PAJ knocks Holness
Thursday, December 08, 2011
THE Press Association of Jamaica (PAJ) has taken prime minister Andrew Holness to task over statements that he made recently, which the PAJ said were potentially threatening to media workers.
At a Jamaica Labour Party (JLP) meeting in Manchester last week, the prime minister, who is also leader of the JLP, drew the ire of media workers and other observers when he declared that the local media could not be trusted to present the party's message.
At the time, the prime minister took a swipe at a news report carried by Television Jamaica (TVJ) and disclosed that the JLP was moving to social media to get its message out to Jamaicans.
Holness continued his verbal attack on Monday when he told party supporters in Portland that they should not be surprised if the local media chose not to report on aspects of his presentation. The prime minister's comments were mild when compared to those uttered on the same platform by West Portland Member of Parliament, Daryl Vaz who chided TVJ for pulling a JLP advertisement, which the station said was being reviewed by its lawyers to avoid legal challenges.
In the letter to the prime minister, PAJ president Jenni Campbell said that the association had taken note of the negative public utterances against journalists and the veiled threats against media workers by JLP supporters at public meetings.
"The PAJ takes note of the negative public utterances from your political platform against journalists and the veiled threats against media workers by your supporters at public meetings," the news release stated.
"The PAJ is aware of instances in the not too distant past where platform comments have resulted in attacks on journalists. While we respect the right of every individual to criticise the media the vitriol that has come from the Jamaica Labour Party platform in Portland and Manchester is unacceptable and has put media workers at risk as they perform a legitimate and necessary function of providing the public with information," the PAJ said.

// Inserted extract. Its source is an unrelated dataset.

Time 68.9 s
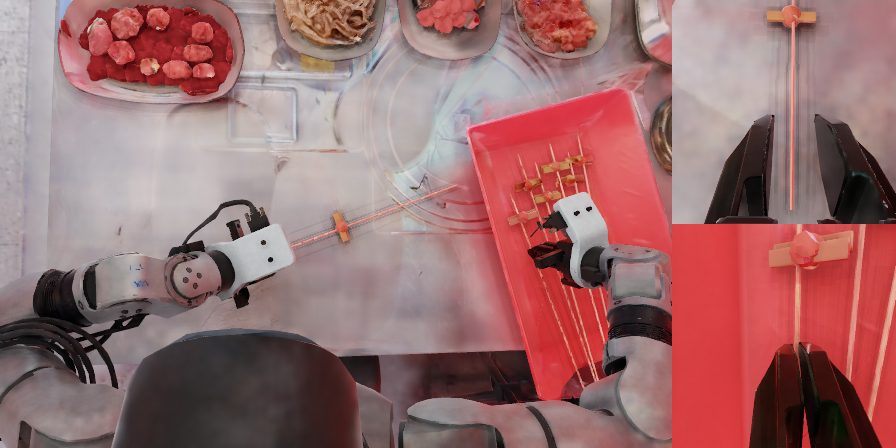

The PAJ advised the prime minister that it was prepared to take its concerns to regional and international organisations.
"We wish to state clearly that should this pattern continue or if a single journalist is attacked the PAJ will swiftly seek the assistance of its regional and international partners including the International Press Institute, the International Federation of Journalists, the Inter-American Press Association and the Association of Caribbean Media Workers to ensure that your administration is reminded of Jamaica's enviable record of press freedom and the sanctions which can be brought against a government which threatens the safety of media workers," the PAJ said.

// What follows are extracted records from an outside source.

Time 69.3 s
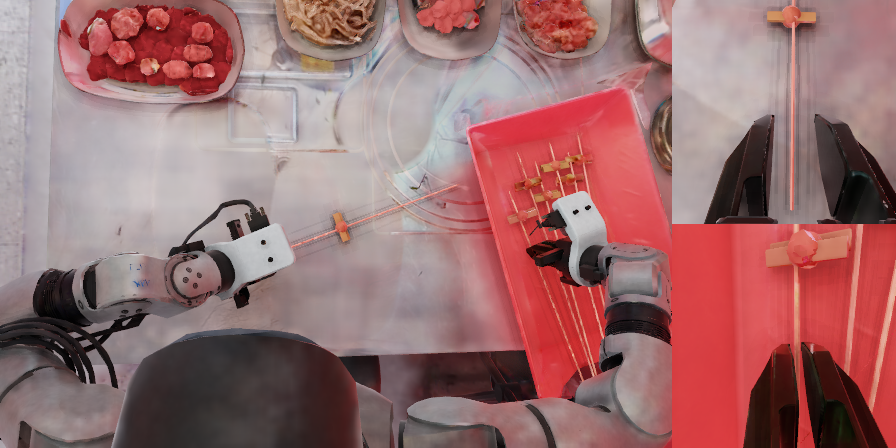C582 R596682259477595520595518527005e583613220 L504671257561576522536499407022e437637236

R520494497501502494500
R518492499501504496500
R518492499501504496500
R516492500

On Tuesday, the RJR Communications Group, the parent company of TVJ announced that the telephone numbers, email addresses and Blackberry contact details of some of its managers were electronically released to members of the public by the JLP's young professional arm, Generation 2000 (G2K).

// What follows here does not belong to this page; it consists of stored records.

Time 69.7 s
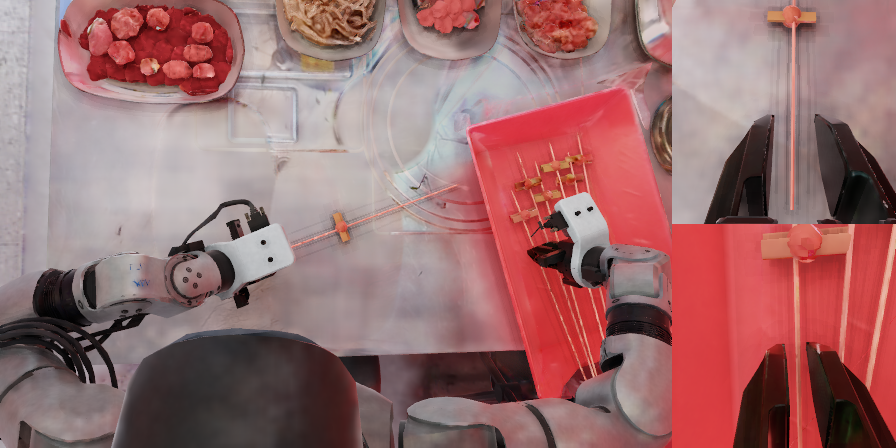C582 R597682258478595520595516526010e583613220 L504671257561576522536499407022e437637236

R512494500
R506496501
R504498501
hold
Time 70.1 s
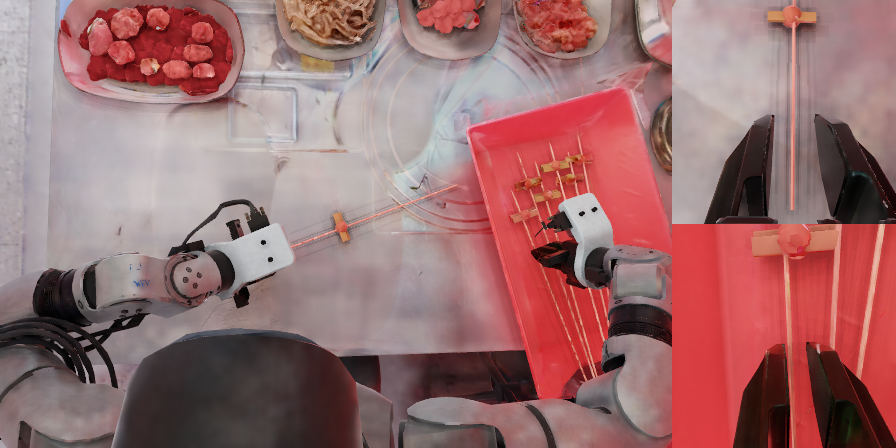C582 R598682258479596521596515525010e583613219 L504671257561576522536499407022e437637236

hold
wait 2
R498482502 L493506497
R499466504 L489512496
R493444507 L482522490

The company claimed G2K's move was in protest over the station's decision to pull a controversial JLP commercial.
However, G2K has denied that it publicised private contact information for managers at the RJR Group. In a news release, G2K President Delano Seiveright said that the organisation directed those concerned about perceived bias by the RJR Group to communicate those concerns via email and or by telephone to the RJR Group managing director as well as to the group's head of news and sports.
Seiveright maintained that the numbers sent out were publicly available office numbers and emails assigned to the RJR Group.
Late yesterday, the young professional arm of the Opposition People's National Party (PNP), the Patriots also expressed grave disappointment at the prime minister's statements.
The Patriots said that the criticism has reached a point whereby some journalists are now being heckled and harassed at political meetings of the JLP.
According to the Patriots, such actions constitute a dangerous threat to democracy and a risk to the personal safety of journalists.
"It is a sad day for Jamaica when a prime minister, and especially one who claims to have brought a new and different approach to politics, has made attacking the free press, his first preoccupation and the target of political attacks on the campaign trail," the Patriots said yesterday.
The Patriots said that the Prime Minister's recent platform comments were inappropriate and unbecoming of the leader of a democratic country.
General secretary of the Patriots, Wayne Gentles said that the group was also concerned that Holness had not seen it fit to condemn the actions of JLP affiliate Generation 2000, which has launched a campaign of media harassment by publicly circulating the personal contact information of some media personnel, encouraging persons to call and criticise them.
The Patriots said that it has reports that during the prime minister's address to the JLP's mass meeting in Port Antonio earlier this week, media practitioners were heckled and even threatened by JLP supporters. This followed Holness' pronouncement that the media cannot be trusted to report positive messages, the Patriots said.